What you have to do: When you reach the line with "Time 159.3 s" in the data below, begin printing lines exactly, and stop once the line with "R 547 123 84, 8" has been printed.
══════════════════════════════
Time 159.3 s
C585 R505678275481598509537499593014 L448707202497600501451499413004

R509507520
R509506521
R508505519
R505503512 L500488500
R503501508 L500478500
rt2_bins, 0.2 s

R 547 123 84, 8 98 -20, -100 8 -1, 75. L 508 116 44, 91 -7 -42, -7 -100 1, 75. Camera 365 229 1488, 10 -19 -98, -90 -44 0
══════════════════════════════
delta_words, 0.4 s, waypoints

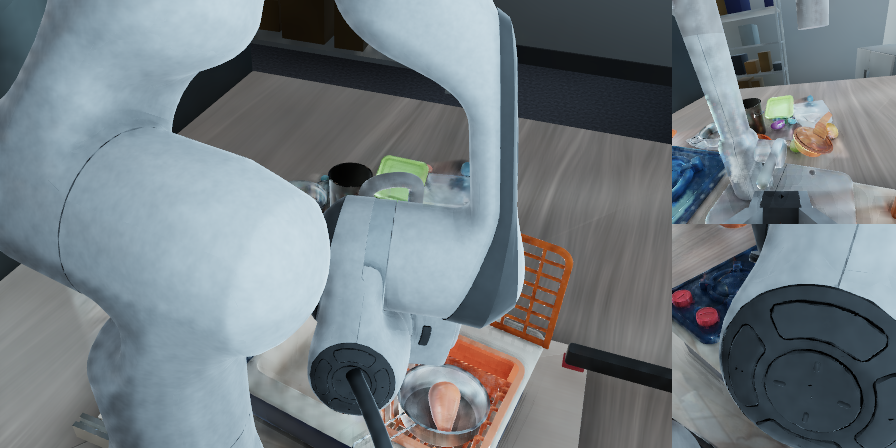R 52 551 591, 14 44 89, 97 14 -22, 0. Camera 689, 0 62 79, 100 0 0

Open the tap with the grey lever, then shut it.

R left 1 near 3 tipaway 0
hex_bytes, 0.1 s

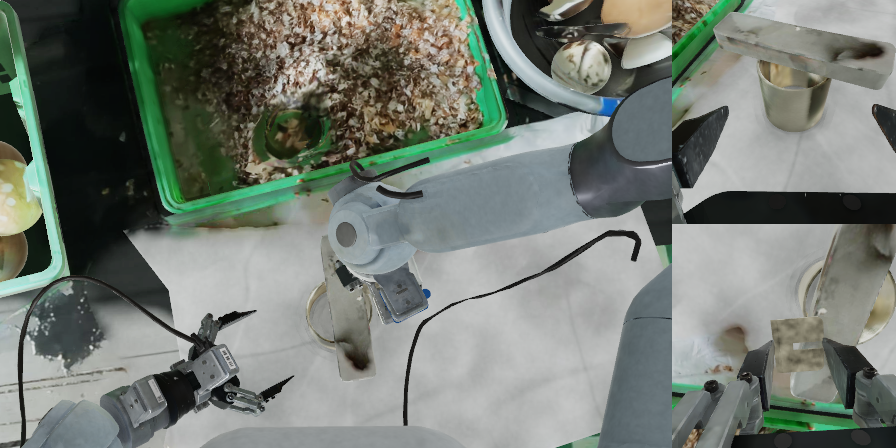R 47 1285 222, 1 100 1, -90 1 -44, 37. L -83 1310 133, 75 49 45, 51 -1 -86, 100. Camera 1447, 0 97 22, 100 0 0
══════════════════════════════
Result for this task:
Time 159.3 s
C585 R505678275481598509537499593014 L448707202497600501451499413004

R509507520
R509506521
R508505519
R505503512 L500488500
R503501508 L500478500
rt2_bins, 0.2 s

R 547 123 84, 8 98 -20, -100 8 -1, 75. L 508 116 44, 91 -7 -42, -7 -100 1, 75. Camera 365 229 1488, 10 -19 -98, -90 -44 0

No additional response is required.